In a similar vein, Sin Taxes tax things people think are bad behavior, like smoking and drinking alcohol. They are efficient in the same method because the decrease in activity caused by the tax is considered more valuable to society than the value produced by the transaction. Sin Taxes can be extremely effective, like in the example of smoking, but great care should be given to ensure they are applied carefully and thoughtfully. It can be easy to stray into paternalism.

Finally, Natural resource taxes. These are the most important. Natural resources like mineral rights, water access, clean air, and land are natural, God-given resources to the citizens of a country. For too long, we have allowed people to claim exclusive access to some amount of natural resources and charge others for access to them, despite doing nothing in their creation. For too long, people have been able to simply purchase this claim of exclusivity on natural resources, and then sit on them, holding them for speculative purposes, as society and culture grow to demand their ‘property’ even more.

This process of natural resource speculation is a suck on all of society. It is a method people use to gain value for no exertion, and amounts to theft from those who labor. It has existed as a practice for as long as humans have organized into society and attempted to maintain property rights, from Rome to Feudal Europe to modern-day landlords.

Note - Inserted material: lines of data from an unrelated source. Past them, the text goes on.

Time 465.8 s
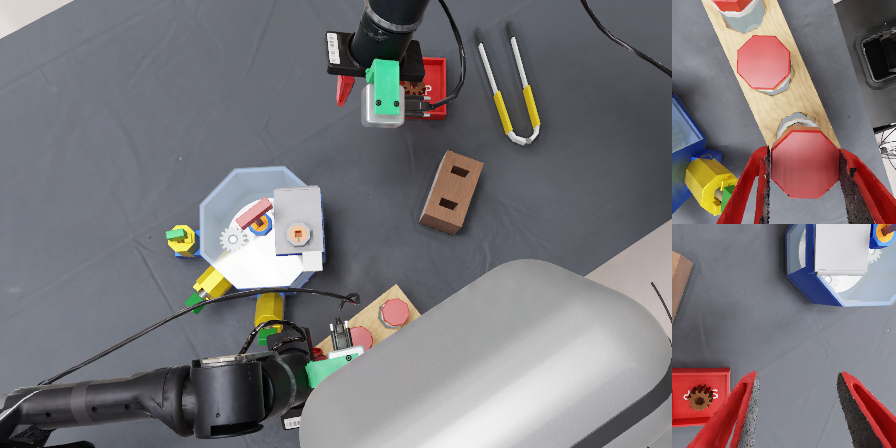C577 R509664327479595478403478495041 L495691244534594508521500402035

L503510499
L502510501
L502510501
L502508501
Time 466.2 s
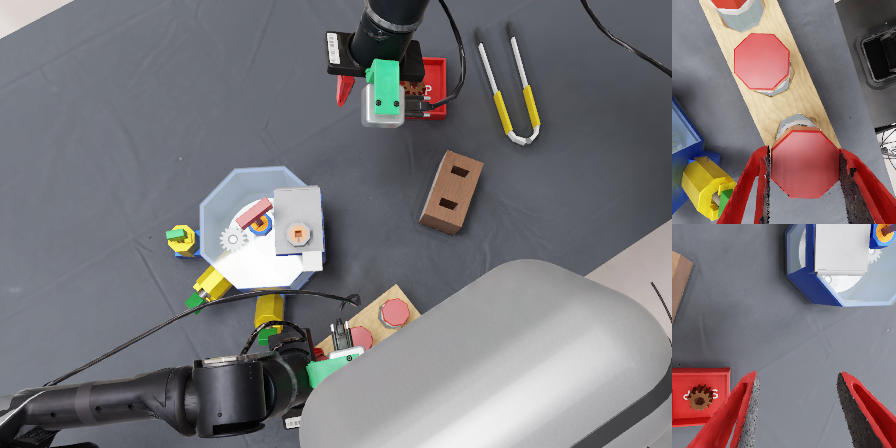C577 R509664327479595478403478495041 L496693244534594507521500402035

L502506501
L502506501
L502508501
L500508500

As with most things, the language in which the powerful extract value from the majority has gotten more complex over time, but the underlying mechanism is the same.

By placing taxes on simple ownership of natural resources, including land, we can remedy this. There are benefits to allowing individuals to have exclusive access to land; without that mechanism, we fall prey to the Tragedy of the Commons. The important distinction is that we must require them to pay for the privilege. A monthly tax on all access to natural resources you claim exclusive domain over. For land, that means increasing the tax on the unimproved value of land, and decreasing the tax on improvements like buildings.

Taxing and Spending

You may notice that the efficient taxes above do not specify a quantity of tax to levy. While with inefficient taxes, it is reasonable to adjust the rates of taxation dependent on the budget to maintain balance, for efficient taxes, they have a level at which they are ideal, and increasing or decreasing would have detrimental effects. Because of the nature of these taxes, they should generate in far excess of our government spending, and so with the remainder, we should distribute it directly to the citizens as a dividend.

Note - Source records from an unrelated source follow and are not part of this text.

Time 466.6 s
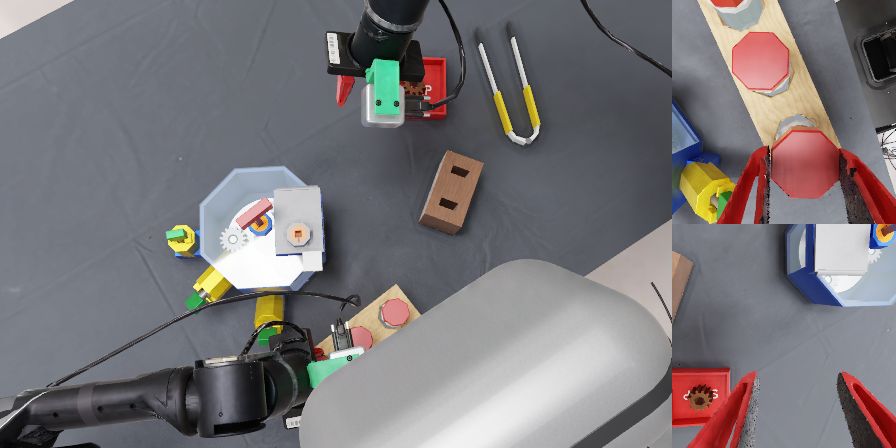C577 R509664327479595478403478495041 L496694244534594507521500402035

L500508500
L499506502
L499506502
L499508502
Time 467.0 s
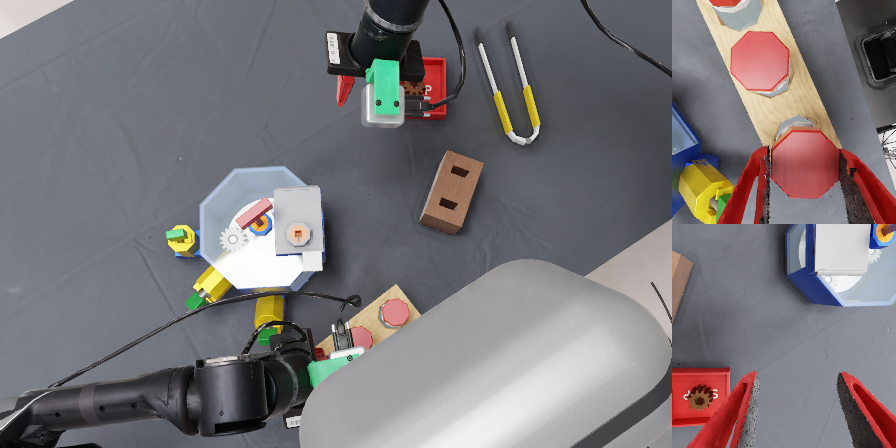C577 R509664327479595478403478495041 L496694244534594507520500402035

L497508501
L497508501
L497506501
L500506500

With this tax and dividend philosophy, we can price in the negative externalities and eliminate abject poverty through the dividend. We can also change the incentive structure around government spending. Instead of government programs almost always being worthwhile if they help people, programs now become only worth their cost if the value of the program is worth the decrease in the dividend.

We can eliminate land speculation, lowering the price to use land and encouraging better land use patterns. This means denser development in cities, sparing virgin land, farms, and wetlands from development that would have happened because it was cheaper than land being speculated on.

We can bolster our economy, make (almost) everyone richer and thus have more power in the labor market, and save ourselves from the environment-destroying effects of urban sprawl and pollution by respecting How to Tax for Prosperity.

These are the ideas of Henry George that he outlined in Progress and Poverty (1879). He outlined how the value of land would increase relative to labor and capital, and cause a continuous decrease in wages and interest as a share of productive capacity.